Personal information
- Born: 1998 (age 27–28)

Sport
- Sport: Orienteering; Athletics (long-distance running);
- Club: Helsingin Suunnistajat;

Medal record
Representing Finland
Men's orienteering
World Championships
| Silver medal – second place | 2024 Edinburgh | Sprint relay |
European Championships
| Bronze medal – third place | 2023 Verona | Sprint |
| Bronze medal – third place | 2023 Verona | Mixed sprint relay |

= Tuomas Heikkilä =

Finnish orienteer (born 1998)

Tuomas Heikkilä (born 1998) is a Finnish orienteering competitor and long-distance runner. His achievements in orienteering include winning national title, and bronze medals at the European Orienteering Championships.

==Sports career==

Born in 1998, Heikkilä competes in orienteering, representing the club Helsingin Suunnistajat.
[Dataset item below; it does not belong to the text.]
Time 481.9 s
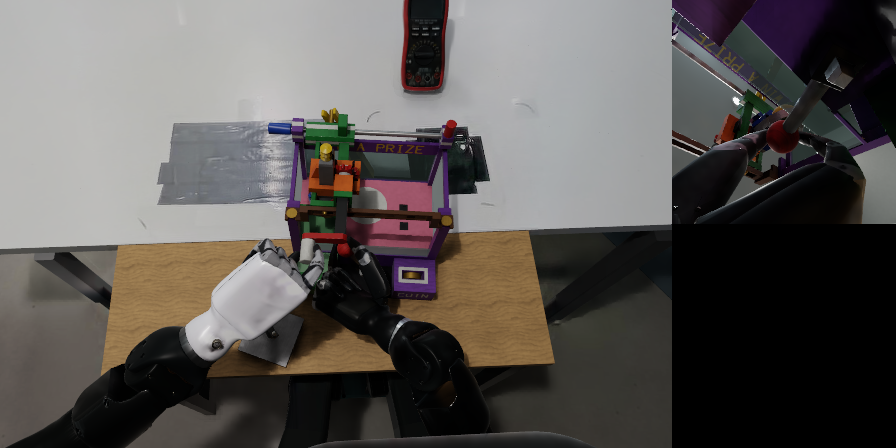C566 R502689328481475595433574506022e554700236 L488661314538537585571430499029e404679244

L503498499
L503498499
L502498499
He also competes in athletics, in long-distance running.

===2023===
Heikkilä won a bronze medal in sprint at the 2023 European Orienteering Championships, one second behind silver medalist Kasper Fosser, and one second ahead of Martin Regborn and Ralph Street. At the same championships he won a bronze medal in the mixed relay, with the Finnish team. In 2023 he also won the national title in sprint orienteering.

===2024===
Competing at the 2024 World Orienteering Championships in Edinburgh, he qualified for the sprint final, where he placed eighth.

===2026===
In July 2026 Heikkilä won a bronze medal in individual sprint at the 2026 World Orienteering Championships in Genova.